Border control officials often place stamps in passports as part of their immigration control or customs procedures. This endorsement can serve many different purposes. In the United Kingdom the immigration stamp in the passport includes the formal "leave to enter" granted on entry to the country to a person who is subject to immigration control. Alternatively, the stamps activate and/or acknowledge the continuing leave conferred by the individual's entry clearance. Other authorities, such as those in Schengen member states, simply stamp a passport with a date stamp that does not indicate any duration and this stamp is taken to mean either that the person is deemed to have permission to remain for 90 days within a 180-day period or an alternative period as shown on their visa, whichever is shorter. In Japan, the passport entry sticker also contains a QR code that allows the immigration official to electronically collect information related to that entry.

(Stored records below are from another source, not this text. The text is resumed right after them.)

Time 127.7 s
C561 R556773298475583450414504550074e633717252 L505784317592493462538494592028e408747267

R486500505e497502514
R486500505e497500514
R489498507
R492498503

Most countries have different stamps for arrivals and departures to make it easier for officers to quickly identify the movements of the person concerned. The colour of the ink or the style of stamp may also provide such information in a few countries, such as colour of the stamp either indicating entry or exit or type of port used to enter or exit. Schengen area entry stamps have square corners and exit stamps have rounded corners, with a stylized symbol of a car, boat, train, or plane at the top right depending on the method of travel.

In many cases passengers on cruise ships do not receive passport stamps because the entire vessel has been cleared into port. It is often possible to get a souvenir stamp, although this requires finding the immigration office by the dock. In many cases officials are used to such requests and will cooperate. Also, some of the smallest European countries will give a stamp on request, either at their border or tourist office charging, at most, a nominal fee.